The Deepest Objection: Can Safety Be a Product?

Beneath all the practical arguments lies a philosophical one, and it is the one that makes people most uncomfortable.

The deepest objection to Rothbard’s position is not economic. It is moral. Many people believe that safety is a right, not a commodity. That it should not depend on your ability to pay. That making protection a market good is fundamentally incompatible with a just society.

Rothbard would not have dismissed this concern. But he would have reframed it. He would ask: is food a right? Is shelter a right? These are even more fundamental to survival than police protection, and yet we provision them primarily through markets. We do not have a single government grocery store that everyone must use. We have thousands of competing providers, and the result is an abundance of food at prices that, relative to historical standards, are astonishingly low. The market did not make food less available. It made food more available than any government program in history.

The moral intuition that safety is different, that it occupies some special category beyond the reach of markets, is powerful but not self evidently correct. Rothbard challenged people to examine why they felt that way and whether the feeling was based on evidence or on habit.

Where the Argument Gets Honest

No serious engagement with Rothbard’s ideas can avoid acknowledging the difficulties. Transition costs would be enormous. The potential for abuse by private firms is real. Coordination problems are not trivial. And there is a genuine concern that in the gap between the old system and the new, vulnerable people would suffer.

Rothbard’s critics are not wrong to raise these points. But Rothbard’s supporters are not wrong to note that the current system also produces abuse, also fails the vulnerable, and also suffers from coordination problems. The question is not whether a privatized system would be perfect. The question is whether it would be better. And that question can only be answered honestly if we stop treating the current arrangement as the default state of nature and start treating it as one option among many.

The Real Value of the Argument

Even if you walk away from this article unconvinced that privatizing police and fire departments is a good idea, something valuable has happened. You have been forced to examine assumptions that usually go unquestioned. You have had to articulate why you believe certain services should be government monopolies and whether those reasons hold up under scrutiny.

Rothbard’s gift was not that he was always right. It was that he asked questions other people considered off limits. He looked at institutions everyone took for granted and asked: why? Why this way? Who benefits from this arrangement? What would happen if we tried something else?

Those questions do not belong to any political tribe.

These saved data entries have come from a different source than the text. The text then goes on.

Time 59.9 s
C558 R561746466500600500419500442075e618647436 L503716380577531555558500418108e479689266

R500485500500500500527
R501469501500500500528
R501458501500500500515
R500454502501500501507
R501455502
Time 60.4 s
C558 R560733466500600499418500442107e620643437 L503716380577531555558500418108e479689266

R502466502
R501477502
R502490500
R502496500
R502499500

They belong to anyone who takes ideas seriously. And in an era when trust in public institutions is declining across the political spectrum, when police reform is a live issue, when municipal budgets are strained and services are deteriorating, the questions Rothbard raised decades ago feel less like provocations and more like invitations.

Invitations to think harder. To imagine differently. And to stop confusing the way things are with the way things have to be.

The fire is already burning. The only question is who you want to call.